黄金時代を迎える頃になると、湖東焼の名を伝え聞き、当地へやってくる絵付師があらわれました。鳴鳳や幸斎(こうさい)もそんな人達でした。ここでは、彼ら絵付師の中で群をぬいて評価の高い鳴鳳について紹介することにしましょう。
鳴鳳は、もと京都の地侍(じざむらい)でした。井伊直弼(いいなおすけ)が13代藩主になった頃、妻子と鸞英(らんえい)という弟を伴い彦根にやってきて、数年ののち伊勢に去ったと伝えています。この間、客分待遇として湖東焼にかかわり、藩窯で白磁にまで仕上げた製品に最後の絵付を行いました。近年まで井伊家に伝えられてきた湖東焼の多くが、鳴鳳の作品で占められています。彼の在藩期間が短いことを考えると、彦根で絵付をした多くが井伊家に納められ、贈答などに用いられたものと考えられます。
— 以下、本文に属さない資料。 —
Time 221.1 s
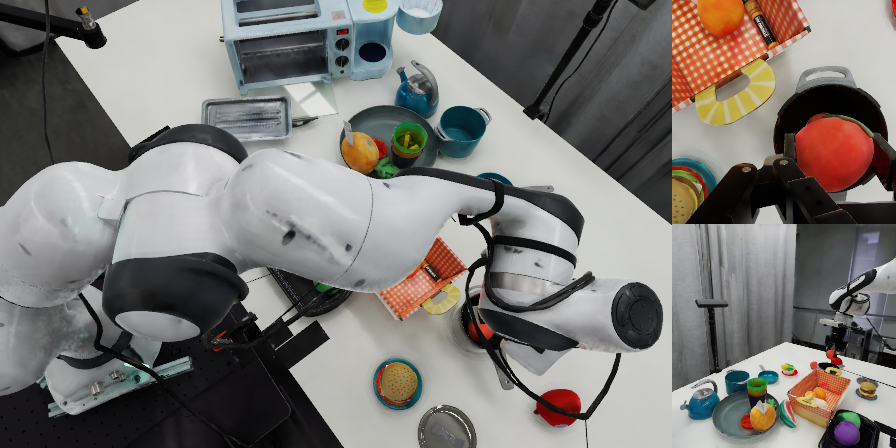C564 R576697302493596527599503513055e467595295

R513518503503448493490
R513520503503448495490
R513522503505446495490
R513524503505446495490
鳴鳳の作品は煎茶(せんちゃ)や抹茶(まっちゃ)道具を中心に酒器や鉢などがあり、金を多用した金襴手(きんらんで)・赤絵金採そして色鮮やかな色絵で仕上げています。その画風は、写真の建水(けんすい)のように白磁肌を生かした大胆な画面構成のものと、画面を緻密な文様で埋めつくした細密画のような両種がありますが、ともに的確な筆致である点は鳴鳳ならではと言えるでしょう。